McShea Daniel W
Museum of Paleontology, University of Michigan, Ann Arbor, Michigan, 48109.
Evolution. 1994 Dec;48(6):1747-1763. doi: 10.1111/j.1558-5646.1994.tb02211.x.
Large-scale evolutionary trends may result from driving forces or from passive diffusion in bounded spaces. Such trends are persistent directional changes in higher taxa spanning significant periods of geological time; examples include the frequently cited long-term trends in size, complexity, and fitness in life as a whole, as well as trends in lesser supraspecific taxa and trends in space. In a driven trend, the distribution mean increases on account of a force (which may manifest itself as a bias in the direction of change) that acts on lineages throughout the space in which diversification occurs.
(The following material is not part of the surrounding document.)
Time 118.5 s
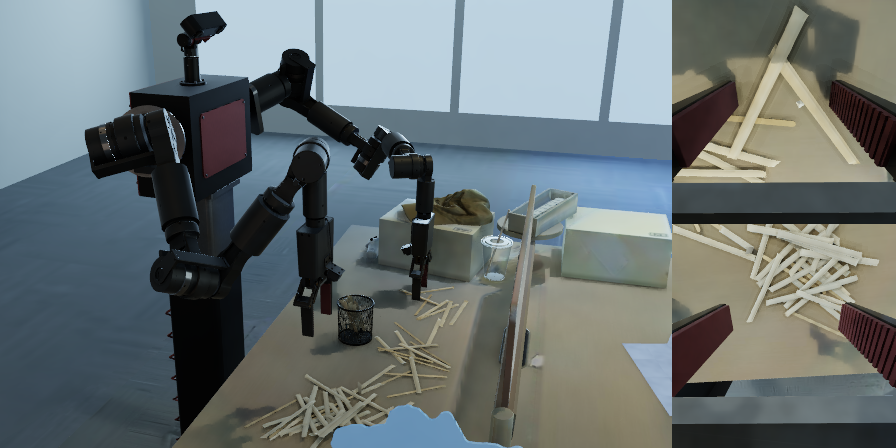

In a passive system, no pervasive force or bias exists, but the mean increases because change in one direction is blocked by a boundary, or other inhomogeneity, in some limited region of the space. Two tests have been used to distinguish these trend mechanisms: (1) the test based on the behavior of the minimum; and (2) the ancestor-descendant test, based on comparisons in a random sample of ancestor-descendant pairs that lie far from any possible lower bound. For skewed distributions, a third test is introduced here: (3) the subclade test, based on the mean skewness of a sample of subclades drawn from the tail of a terminal distribution. With certain restrictions, a system is driven if the minimum increases, if increases significantly outnumber decreases among ancestor-descendant pairs, and if the mean skew of subclades is significantly positive. A passive mechanism is more difficult to demonstrate but is the more likely mechanism if decreases outnumber increases and if the mean skew of subclades is negative. Unlike the other tests, the subclade test requires no detailed phylogeny or paleontological time series, but only terminal (e.g., modern) distributions. Monte Carlo simulations of the diversification of a clade are used to show how the subclade test works. In the empirical cases examined, the three tests gave concordant results, suggesting first, that they work, and second, that the passive and driven mechanisms may correspond to natural categories of causes of large-scale trends.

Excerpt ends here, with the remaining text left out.